Journal paper submission practices to improve review quality and reduce delay
In my experience as both and author and an editor, the number one thing to reduce the review time of a paper is picking the right journal:
- A paper well-aligned for a community is likely to get reviewed more quickly than one that is dubiously aligned.
- Even amongst good journals, some operate much more quickly than others. For ones that show: "received, revised, accepted" dates in addition to publication, you can check this directly in their archives.

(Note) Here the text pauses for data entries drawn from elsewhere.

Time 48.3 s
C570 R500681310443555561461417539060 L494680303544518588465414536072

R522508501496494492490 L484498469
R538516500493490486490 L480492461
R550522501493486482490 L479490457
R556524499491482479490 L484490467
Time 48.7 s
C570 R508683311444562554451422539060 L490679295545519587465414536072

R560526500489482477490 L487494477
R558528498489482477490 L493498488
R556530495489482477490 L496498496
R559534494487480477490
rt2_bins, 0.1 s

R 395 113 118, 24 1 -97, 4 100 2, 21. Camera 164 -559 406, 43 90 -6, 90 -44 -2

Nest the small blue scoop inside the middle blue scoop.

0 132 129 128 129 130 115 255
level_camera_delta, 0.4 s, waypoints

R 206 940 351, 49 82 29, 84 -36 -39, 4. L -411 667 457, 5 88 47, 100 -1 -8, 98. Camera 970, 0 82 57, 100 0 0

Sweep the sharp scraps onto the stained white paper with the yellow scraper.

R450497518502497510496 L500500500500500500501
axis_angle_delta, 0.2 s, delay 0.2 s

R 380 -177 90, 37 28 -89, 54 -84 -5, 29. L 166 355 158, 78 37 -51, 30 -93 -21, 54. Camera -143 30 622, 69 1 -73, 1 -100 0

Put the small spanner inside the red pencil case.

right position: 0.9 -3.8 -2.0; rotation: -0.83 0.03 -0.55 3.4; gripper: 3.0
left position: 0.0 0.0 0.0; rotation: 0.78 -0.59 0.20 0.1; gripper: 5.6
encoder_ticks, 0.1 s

Beyond that, the next big barrier is finding reviewers and getting them to return reviews on time. Recommend a couple of people who would be fast and enthusiastic reviewers --- but also leave off some obvious choices. Editors will take some recommendations (and if they're good folks who return reviews quickly, that helps a lot). They will also typically want the majority of reviewers invited to not be your buddies that you recommended, so only recommend a few and leave off people they are likely to think of on their own.
Finally, papers that are easier and more pleasant to read get faster reviews as well. Pay close attention to the flow of your narrative and the ease of grasping key points from skimming through and looking at the figures. Good reviewers will read the whole thing, of course, but if you make it easy for them to organize their mental framework, it will go much better and faster and you'll be less likely to get misunderstandings.
I'd like to add one item to jakebeal's answer: Keep the paper concise, including only what really needs to be in there. Concise papers make life much easier for reviewers, handling editors and readers.
By concise, I mean make the paper as short as you can make it, but no shorter. Ask yourself if you really need that extra parametric plot or table.
Push other material to Appendices (often useful in math-heavy theory papers) or Supplementary Material (often useful to describe minutiae of experimental procedures), or even keep it off altogether.
Avoid wordiness; it makes reviewers -and handling editors- weary.